A few details worth knowing
Lazy process startup. MCP server processes are not spawned when OpenClacky
boots. The first actual call to a server triggers spawn; idle servers shut
down after 5 minutes. This is consistent with OpenClacky's "no gateway"
philosophy — we don't run processes you aren't using. See the
Tech Deep Dive for context.
Config layering. ~/.clacky/mcp.json (global) and
<project>/.clacky/mcp.json (per-project) both get loaded. Project-level
overrides global on name collision.
Slash commands. Every MCP server gets an automatic /mcp-<name> slash
command, callable directly from the CLI or Web UI.

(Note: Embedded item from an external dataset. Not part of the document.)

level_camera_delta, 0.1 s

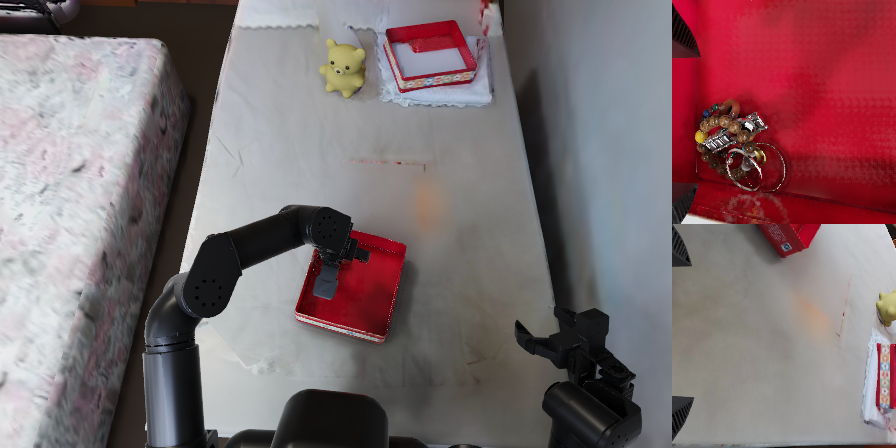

Relationship to Skills. Internally, an MCP server is a synthesized virtual
Skill. Skills are OpenClacky's core abstraction (see the
Tech Deep Dive), and MCP rides that abstraction
instead of bolting on a parallel one. That's a big part of why the
main-context cost stays this small.
Recommended setup
Light use (no impact on main-context speed): 1–3 servers, picking your
highest-frequency ones — typically filesystem + GitHub.
Heavy use: feel free to install 10+ servers. OpenClacky's architecture
makes "lots of MCP servers" no longer a tax — the main context grows linearly
at ~50 tokens per server, so even 20 servers only adds ~1,000 tokens.